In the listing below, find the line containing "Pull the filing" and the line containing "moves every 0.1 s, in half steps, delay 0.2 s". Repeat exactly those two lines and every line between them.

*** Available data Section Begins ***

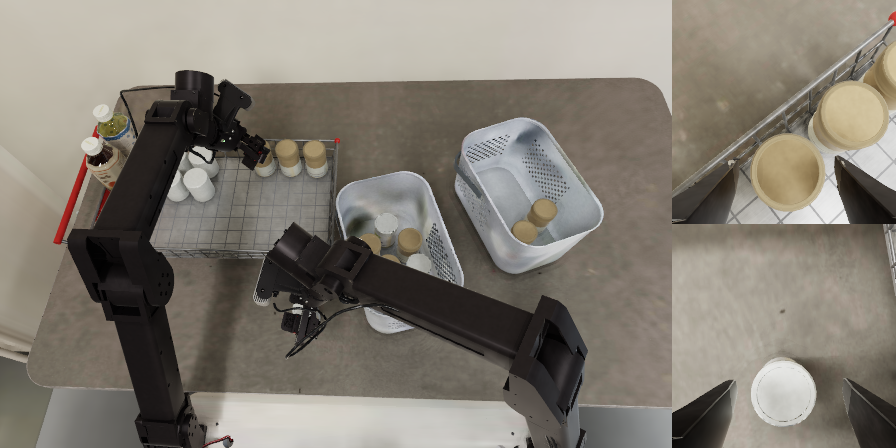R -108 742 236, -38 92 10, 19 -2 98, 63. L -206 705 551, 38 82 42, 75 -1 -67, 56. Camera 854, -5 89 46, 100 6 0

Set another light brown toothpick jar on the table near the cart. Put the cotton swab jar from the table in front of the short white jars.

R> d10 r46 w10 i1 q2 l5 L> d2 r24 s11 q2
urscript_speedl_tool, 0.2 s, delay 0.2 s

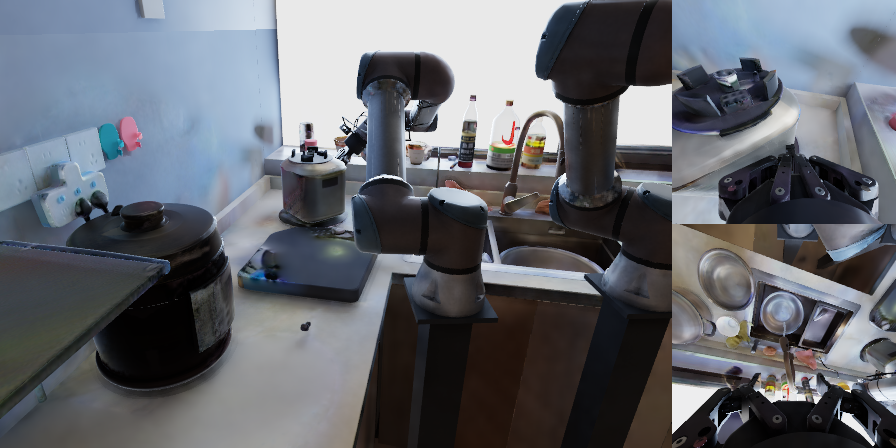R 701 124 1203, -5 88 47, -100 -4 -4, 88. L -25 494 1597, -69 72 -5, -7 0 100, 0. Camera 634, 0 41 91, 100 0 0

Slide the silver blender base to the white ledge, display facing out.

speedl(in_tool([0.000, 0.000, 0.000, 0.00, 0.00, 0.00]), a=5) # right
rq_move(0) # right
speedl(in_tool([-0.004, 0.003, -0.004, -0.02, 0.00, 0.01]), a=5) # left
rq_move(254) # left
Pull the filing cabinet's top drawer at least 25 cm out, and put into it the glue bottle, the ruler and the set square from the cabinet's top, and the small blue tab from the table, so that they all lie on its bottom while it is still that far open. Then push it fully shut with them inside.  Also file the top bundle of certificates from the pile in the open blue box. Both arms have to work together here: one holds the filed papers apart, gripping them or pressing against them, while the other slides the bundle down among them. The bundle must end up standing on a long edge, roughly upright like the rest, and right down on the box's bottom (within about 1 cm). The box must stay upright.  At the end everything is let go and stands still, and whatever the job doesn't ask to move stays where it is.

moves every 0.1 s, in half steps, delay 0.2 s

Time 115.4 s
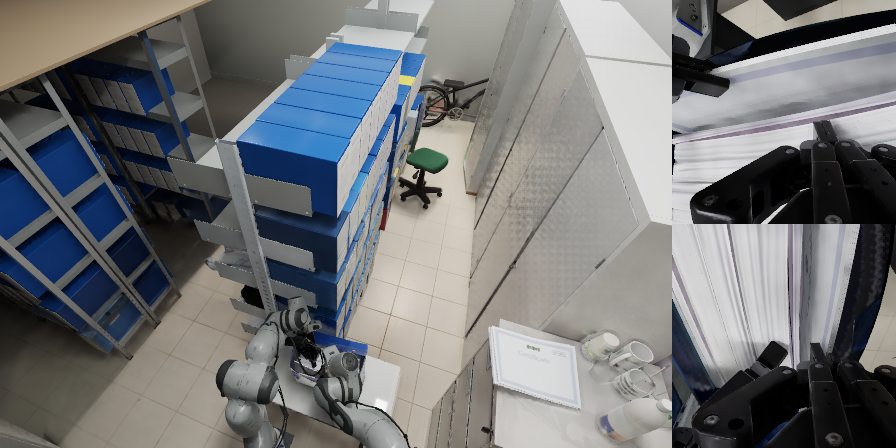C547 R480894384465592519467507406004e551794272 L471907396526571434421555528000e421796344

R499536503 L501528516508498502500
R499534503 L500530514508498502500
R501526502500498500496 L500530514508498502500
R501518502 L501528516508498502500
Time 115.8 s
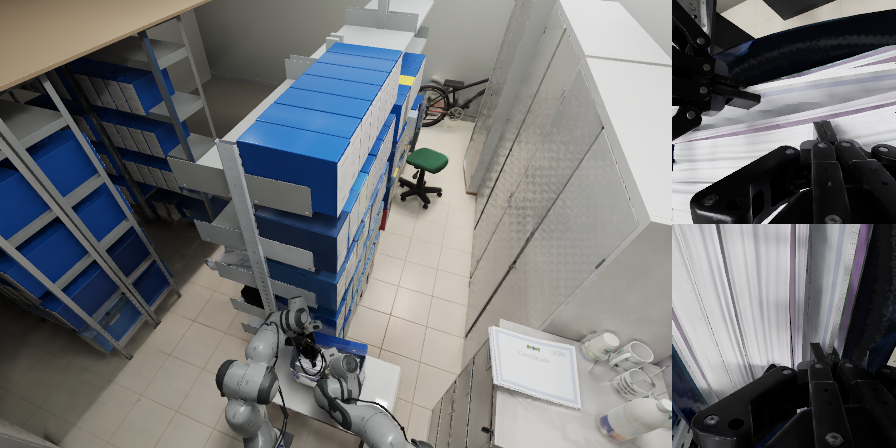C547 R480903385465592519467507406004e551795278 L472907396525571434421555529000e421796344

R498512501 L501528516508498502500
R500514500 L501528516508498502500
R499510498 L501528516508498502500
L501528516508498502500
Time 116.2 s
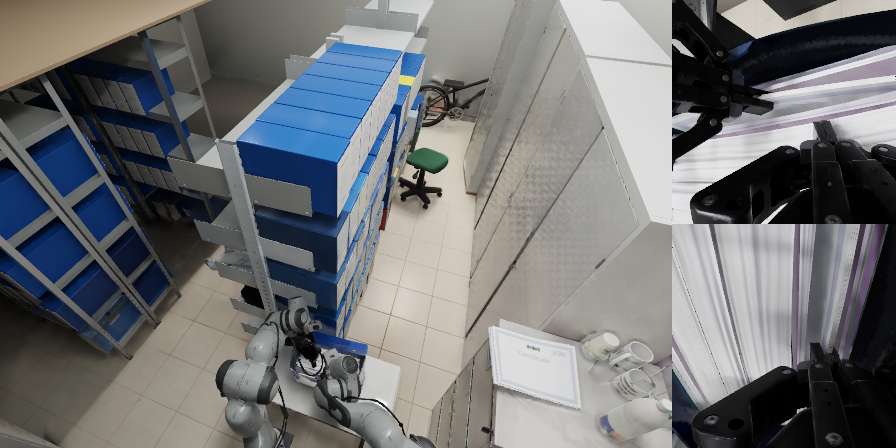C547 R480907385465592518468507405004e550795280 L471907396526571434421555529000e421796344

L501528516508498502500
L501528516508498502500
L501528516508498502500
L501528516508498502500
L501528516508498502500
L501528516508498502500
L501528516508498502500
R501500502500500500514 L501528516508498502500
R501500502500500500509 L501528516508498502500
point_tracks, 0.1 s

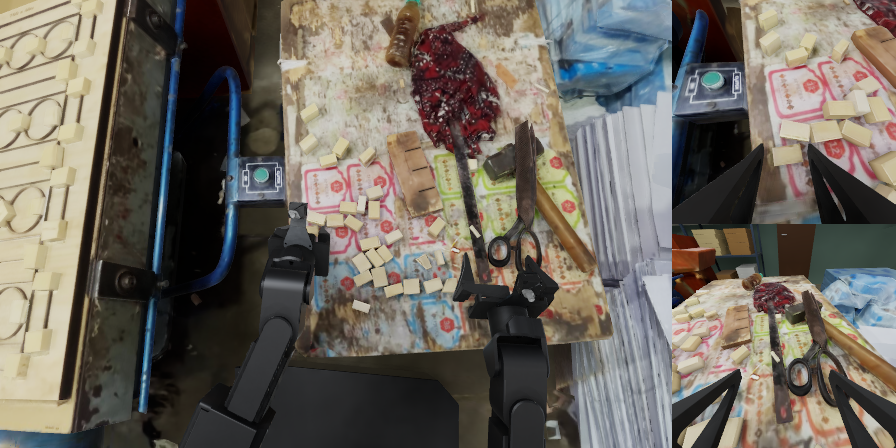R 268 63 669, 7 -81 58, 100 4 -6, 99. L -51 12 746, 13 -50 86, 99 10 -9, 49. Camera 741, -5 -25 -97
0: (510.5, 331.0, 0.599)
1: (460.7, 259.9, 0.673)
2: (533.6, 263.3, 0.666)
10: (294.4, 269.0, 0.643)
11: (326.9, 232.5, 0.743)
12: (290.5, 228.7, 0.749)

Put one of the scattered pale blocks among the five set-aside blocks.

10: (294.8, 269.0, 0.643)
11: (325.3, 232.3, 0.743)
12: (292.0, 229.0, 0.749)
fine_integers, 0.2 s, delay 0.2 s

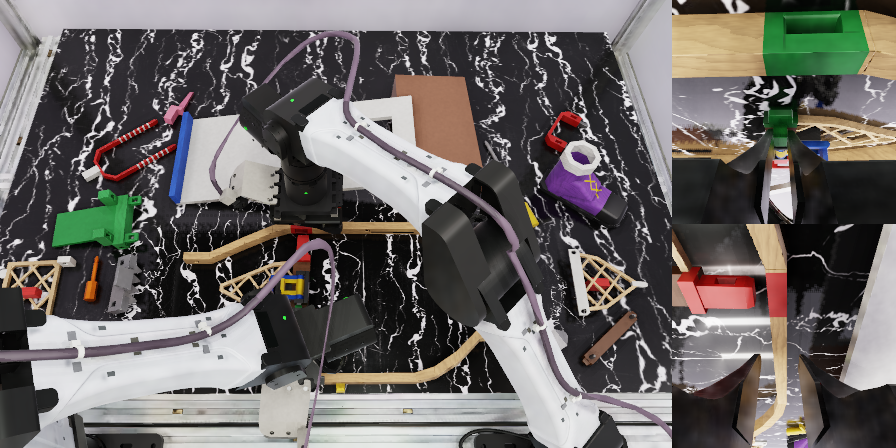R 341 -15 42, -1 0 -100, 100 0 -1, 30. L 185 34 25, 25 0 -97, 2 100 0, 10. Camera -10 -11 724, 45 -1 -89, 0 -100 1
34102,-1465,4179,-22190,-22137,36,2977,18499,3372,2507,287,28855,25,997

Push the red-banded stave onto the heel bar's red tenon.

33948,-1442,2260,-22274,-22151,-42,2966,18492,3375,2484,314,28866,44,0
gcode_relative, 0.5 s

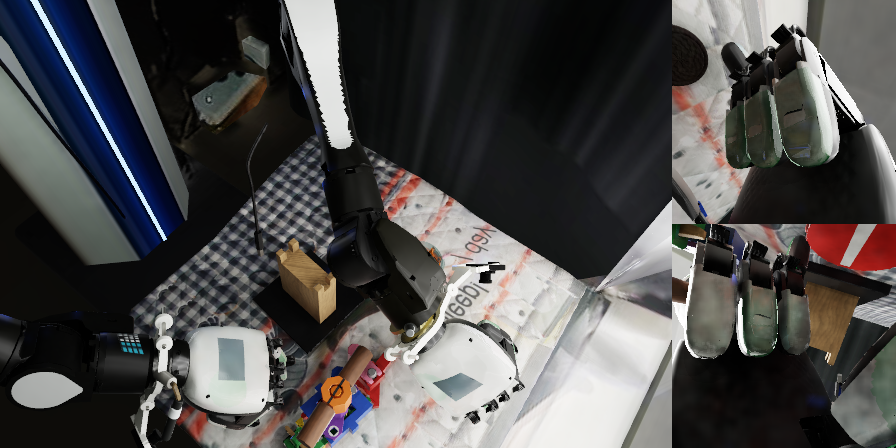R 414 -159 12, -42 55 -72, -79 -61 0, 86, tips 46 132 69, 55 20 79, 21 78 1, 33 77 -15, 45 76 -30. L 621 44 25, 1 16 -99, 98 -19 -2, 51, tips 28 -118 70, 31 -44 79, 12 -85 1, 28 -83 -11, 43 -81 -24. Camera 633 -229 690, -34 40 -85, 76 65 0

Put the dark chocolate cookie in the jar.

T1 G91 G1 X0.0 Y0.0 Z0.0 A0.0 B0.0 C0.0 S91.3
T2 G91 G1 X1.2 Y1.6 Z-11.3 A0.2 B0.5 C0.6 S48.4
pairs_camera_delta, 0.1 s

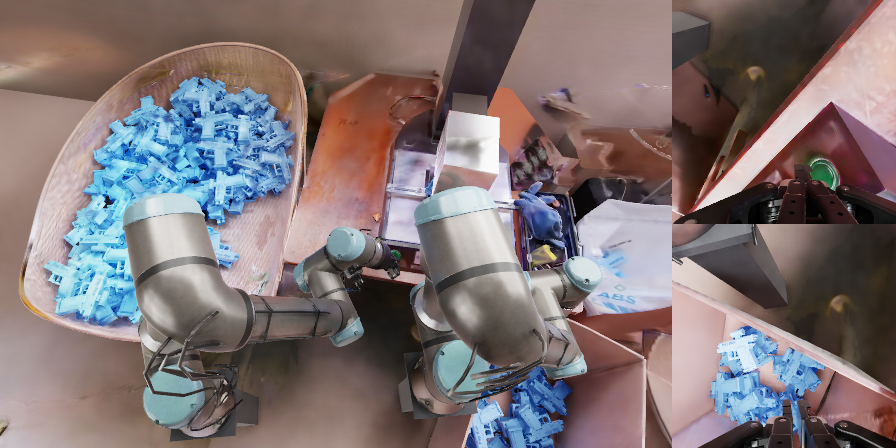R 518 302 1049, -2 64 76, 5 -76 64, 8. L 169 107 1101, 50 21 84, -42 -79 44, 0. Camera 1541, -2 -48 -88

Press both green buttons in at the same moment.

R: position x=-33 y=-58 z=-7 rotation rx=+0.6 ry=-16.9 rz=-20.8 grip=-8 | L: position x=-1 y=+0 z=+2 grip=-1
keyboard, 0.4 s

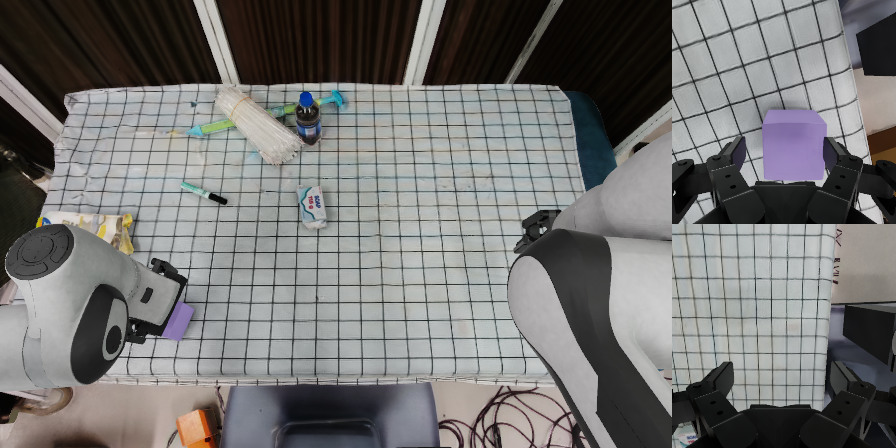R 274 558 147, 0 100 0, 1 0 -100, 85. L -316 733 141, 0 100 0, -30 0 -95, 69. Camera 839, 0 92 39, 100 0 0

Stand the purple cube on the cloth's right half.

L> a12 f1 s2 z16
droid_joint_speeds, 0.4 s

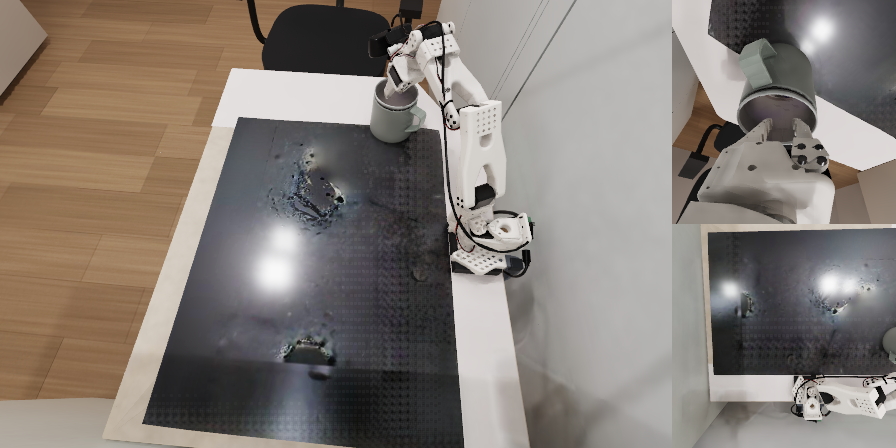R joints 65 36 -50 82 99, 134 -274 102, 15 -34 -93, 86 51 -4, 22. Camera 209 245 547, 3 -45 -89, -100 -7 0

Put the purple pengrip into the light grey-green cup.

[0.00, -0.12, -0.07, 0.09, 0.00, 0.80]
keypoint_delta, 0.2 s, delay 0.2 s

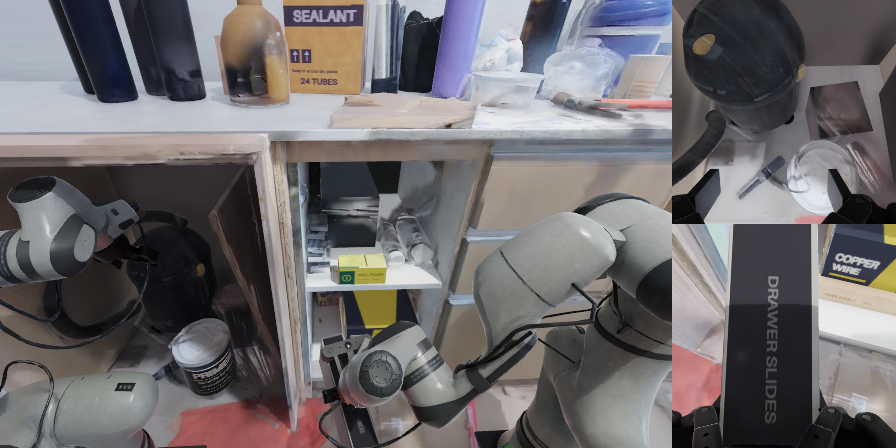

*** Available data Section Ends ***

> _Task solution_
Pull the filing cabinet's top drawer at least 25 cm out, and put into it the glue bottle, the ruler and the set square from the cabinet's top, and the small blue tab from the table, so that they all lie on its bottom while it is still that far open. Then push it fully shut with them inside.  Also file the top bundle of certificates from the pile in the open blue box. Both arms have to work together here: one holds the filed papers apart, gripping them or pressing against them, while the other slides the bundle down among them. The bundle must end up standing on a long edge, roughly upright like the rest, and right down on the box's bottom (within about 1 cm). The box must stay upright.  At the end everything is let go and stands still, and whatever the job doesn't ask to move stays where it is.

moves every 0.1 s, in half steps, delay 0.2 s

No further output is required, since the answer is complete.